Yeah, No Question War Is Hell-With Peter Weir’s “Gallipoli” In Mind
By Film Critic Emeritus Sam Lowell
As the readers of this site [this review initially posted on the American Left History blog and the on-line at American Literary Gazette site] may know I recently have retired, maybe semi-retired is a better way to put it, from the day to day, week to week grind of reviewing film old and young as I just hit my sixty-fifth year on this whacky old planet. That stepping aside to let Sandy Salmon, my friend and competitor from the Gazette, take his paces on a regular basis did not mean that I would be going completely silent as I intended, and told the site administrator Pete Markin as much, to do an occasional film review and general commentary. This is one of those general commentary times.
What has me exercised is Sandy’s recent review of Australian director Peter Weir’s World War I classic Gallipoli starring Mark Lee and Mel Gibson. I take no issue with Sandy since he did a fine job. What caught my attention was Sandy’s comment about Archie’s, the role played by Mark Lee, fervent desire to join his fellow Aussies on Gallipoli peninsula as a patriotic duty and a manly adventure. When I did my own review of the film back in 1981 when it first came out I make a number of comments about my own military experiences and those of some of the guys I hung around with in high school who had to make some decisions about what to do about the war of our generation, the Vietnam War of the decade of the 1960s.
While the action of the Australian young men itching to get into the “action” of World War I (which by the way we are commemorating the 100th anniversary of the third year of this year) preceded us by fifty years a lot of the same ideas were hanging around our old-time working class neighborhood in Vietnam War times. More than a few guys like Jim Leary and Freddie Lewis were like Archie ready, willing and able to go fight the “red menace,” tip the dominoes our way, do their patriotic duty take your pick of reasons. Maybe in Freddie’s case to get out of the hostile household that he grew up in and maybe Jim like Archie a little for the adventure, to prove something about the questions he had about his manhood. I did not pick those two names out accidently for those names now are permanently etched on that hallowed black granite wall down in Washington that brings tears to my eyes old as I am every time I go there.

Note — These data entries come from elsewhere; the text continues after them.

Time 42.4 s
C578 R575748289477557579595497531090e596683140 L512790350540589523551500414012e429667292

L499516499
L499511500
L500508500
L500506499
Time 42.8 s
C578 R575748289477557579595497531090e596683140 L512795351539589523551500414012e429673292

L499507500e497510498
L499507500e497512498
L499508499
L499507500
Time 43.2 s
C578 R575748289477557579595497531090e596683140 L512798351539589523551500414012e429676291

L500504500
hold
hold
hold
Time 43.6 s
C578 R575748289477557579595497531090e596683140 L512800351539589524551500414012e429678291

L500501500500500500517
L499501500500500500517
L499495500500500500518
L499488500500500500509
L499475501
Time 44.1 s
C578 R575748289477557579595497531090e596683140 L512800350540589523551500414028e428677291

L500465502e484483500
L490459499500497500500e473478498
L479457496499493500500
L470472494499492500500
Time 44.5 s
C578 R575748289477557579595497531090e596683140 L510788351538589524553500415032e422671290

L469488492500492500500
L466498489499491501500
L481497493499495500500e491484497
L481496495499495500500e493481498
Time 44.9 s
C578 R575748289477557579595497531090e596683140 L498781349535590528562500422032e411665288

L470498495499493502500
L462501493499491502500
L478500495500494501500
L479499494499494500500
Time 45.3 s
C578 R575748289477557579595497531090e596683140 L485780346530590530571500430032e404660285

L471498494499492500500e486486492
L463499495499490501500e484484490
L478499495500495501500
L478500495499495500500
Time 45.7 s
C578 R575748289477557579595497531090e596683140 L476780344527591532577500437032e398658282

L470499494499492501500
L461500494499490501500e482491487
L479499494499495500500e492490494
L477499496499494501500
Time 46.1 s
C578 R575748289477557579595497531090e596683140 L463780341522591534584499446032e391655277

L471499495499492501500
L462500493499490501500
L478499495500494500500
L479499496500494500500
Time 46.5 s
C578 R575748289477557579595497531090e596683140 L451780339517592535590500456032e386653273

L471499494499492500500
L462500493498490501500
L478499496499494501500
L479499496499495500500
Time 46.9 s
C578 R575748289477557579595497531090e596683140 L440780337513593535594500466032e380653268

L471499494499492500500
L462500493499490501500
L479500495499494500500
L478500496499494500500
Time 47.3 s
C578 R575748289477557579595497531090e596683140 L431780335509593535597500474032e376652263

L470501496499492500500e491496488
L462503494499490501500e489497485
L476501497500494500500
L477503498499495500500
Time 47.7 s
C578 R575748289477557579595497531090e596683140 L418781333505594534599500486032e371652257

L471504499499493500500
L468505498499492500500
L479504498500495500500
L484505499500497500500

Then there were guys like me and Jack Callahan, Pete Markin who didn’t want to go into the military, didn’t want to enlist like Jim and Freddie but who having no real reason not to go when our local draft boards sent “the letter” requesting our services did go and survived. The main reason that we did not want to go, at least at the time, not later when we got a serious idea of what war was about, was it kind of cramped our style, would put a crimp in our drinking, doping, and grabbing every girl who was not nailed down style. Later Pete and I got religion on the issues of war and peace and being on the right side of the angels on the question, realized that the other options like draft refusal which might have meant jail or fleeing to Canada were probably better options. But we were like Archie and Frank in Gallipoli working class kids even though we had all been college students as well. When in our past was there even a notion of not going when the military called, of abandoning the old life in America for who knows what in Canada. We did what we did with what made sense to us at the time even if we were dead-ass wrong.
And then of course there is a story from our town like Frank Jackman’s who grew up in a neighborhood even down lower on the social scale than ours, grew up in “the projects,” the notorious projects which our parents would threaten us with if we didn’t stop being a serious drain the family’s resources. Frank somehow was a college guy too and like us “accepted” induction although he had more qualms about what the heck was going on in Vietnam and about being a soldier. But like us he also accepted induction because he could see no other road out. This is where the story changes up though. Frank almost immediately upon getting to basic training down at Fort Dix knew that he had made a mistake-had no business in a uniform. And by hook or by crook he did something about it, especially once he got orders for Vietnam. The “hook” part was that through a serious of actions which I don’t need to detail here he wound up doing a little over a year in an Army stockade for refusing to go to Vietnam. Brave man. The “crook” part was also through a series of actions which need not detain us now, mostly through the civilian courts, he was discharged, discharged from the stockade, honorably discharged as a conscientious objector.
Archie, Frank and their Aussie comrades only started to get an idea, a real idea about the horrors of war when they were in the trenches in front of the Turks also entrenched on Gallipoli peninsula and being mowed down like some many blades of grass. Archie and most of the crew that joined up with him were among those blades of grass. It was at the point where Archie was steeling himself to go over the top of the trenches after two previous waves had been mowed down and then being cut down by the Turkish machine-gun firing that I realized how brave Frank Jackman’s actions were in retrospect.